An attorney for a Haitian man picked up by U.S. Immigration and Customs Enforcement (ICE) in Waterville earlier this month said that he is encouraged by a federal judge's ruling in Manhattan this week. U.S. District Judge Katherine Forrest said it was "unconstitutional and cruel" for authorities to detain Ravi Ragbir "without a moment's notice." Forrest then ordered Ragbir’s immediate release.
Ragbir, an immigrant rights activist from Trinidad and Tobago, has much in common with Lexius Saint Martin, originally from Haiti. Both men had years-old criminal convictions for non-violent crimes. Ragbir had been convicted of wire fraud in 2001. Saint Martin was convicted of drug trafficking in 2009. Neither had been in trouble since, but both were living under deportation orders. Both also married U.S. citizens, had children and went on to build successful lives for themselves before being picked up and detained by U.S. ICE.
"They're both people who were well-integrated into the community with family, with work life, just living and thriving in the community and then with no warning, just taken away by ICE," said Evan Fisher, an attorney for Lexius Saint Martin.
Saint Martin is being held in a New Hampshire jail. Fisher said he's preparing to file suit in federal court on his client's behalf. Judge Forrest's decision has given him and Saint Martin's family members hope. In her order, the judge ruled that ICE violated Ragbir's right to due process by not allowing him to organize his affairs or say goodbye before being detained. She also had harsh criticism for ICE and, by extension, the Trump administration.

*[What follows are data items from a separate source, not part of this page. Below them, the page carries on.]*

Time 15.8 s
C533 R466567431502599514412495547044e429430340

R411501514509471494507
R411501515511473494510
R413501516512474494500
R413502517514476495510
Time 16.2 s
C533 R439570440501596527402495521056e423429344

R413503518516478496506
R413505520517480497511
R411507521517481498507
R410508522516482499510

"It ought not to be - and it has never before been - that those who have lived without incident in this country for years are subjected to treatment we associate with regimes we revile as unjust, regimes where those who have long lived in a country may be taken without notice," Judge Forrest wrote. "We are not that country; and woe be the day that we become that country under a fiction that laws allow it."

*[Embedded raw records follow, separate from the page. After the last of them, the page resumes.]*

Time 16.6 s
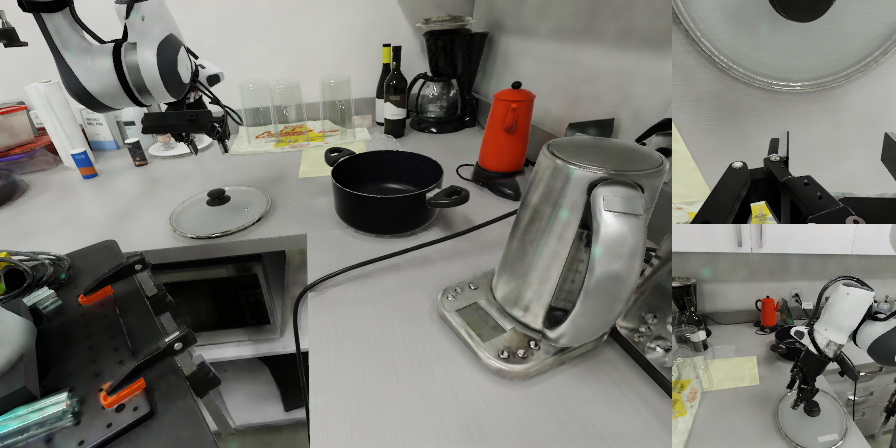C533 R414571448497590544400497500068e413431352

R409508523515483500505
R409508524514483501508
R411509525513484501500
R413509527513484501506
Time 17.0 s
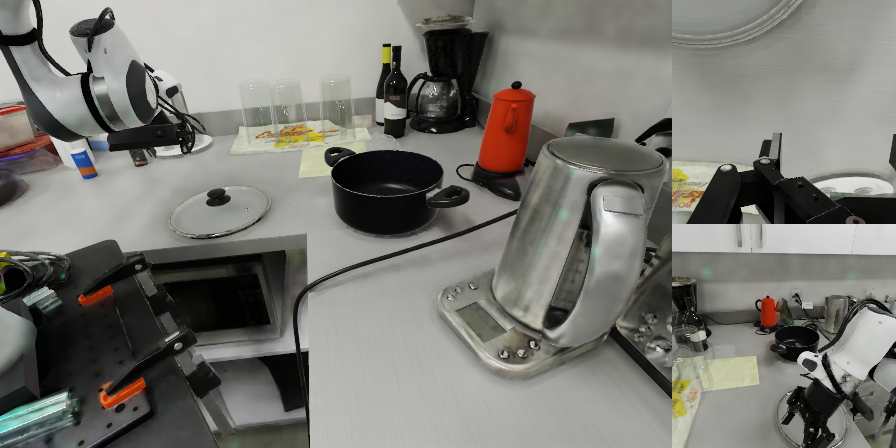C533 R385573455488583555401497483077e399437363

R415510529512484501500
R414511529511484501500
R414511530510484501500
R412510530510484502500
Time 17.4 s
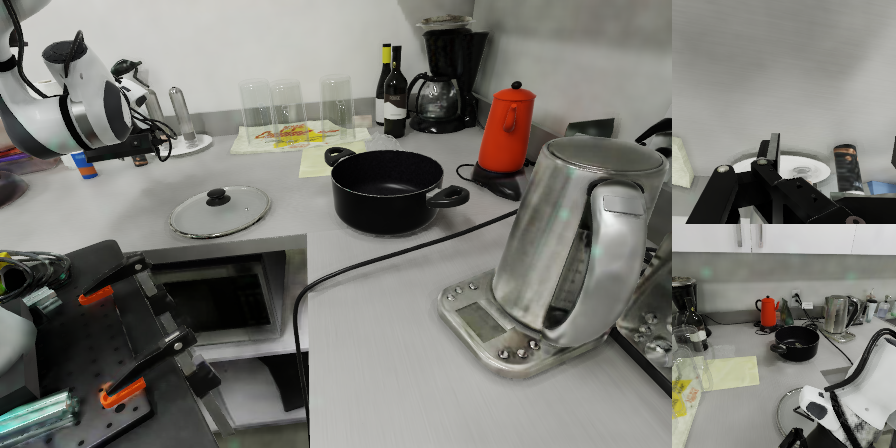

"It's just really remarkable to see some of these arguments that human rights lawyers in this country have been trying to make in the court system for years were finally latched onto in a case so similar to Lexius Saint Martin's case," said Fisher.
Calls and emails to ICE were not returned to Maine Public Radio. In a written statement provided to the Waterville Sentinel, an unnamed Immigrations official said Saint Martin was arrested on an outstanding order of removal.
"He was convicted for drug trafficking and sentenced to prison, violating the terms of his lawful status," the statement said. "At the conclusion of his prison term, he was placed in removal proceedings and subsequently issued a final order of removal by an immigration judge in 2010."
But Saint Martin has not been given any date for removal from the United States. That was also the case for Ragbir.This lack of forewarning is where Fisher said the federal judge put her foot down. She said the 5th Amendment's liberty and due process guarantees do protect someone under a final order of deportation,
"And she looked at the totality of the circumstances and found that they were depriving him of this most essential aspect of life, liberty and family," said Fisher.
Fisher said the judge's order will not prevent Ragbir from being deported, but it will give him the chance to say goodbye.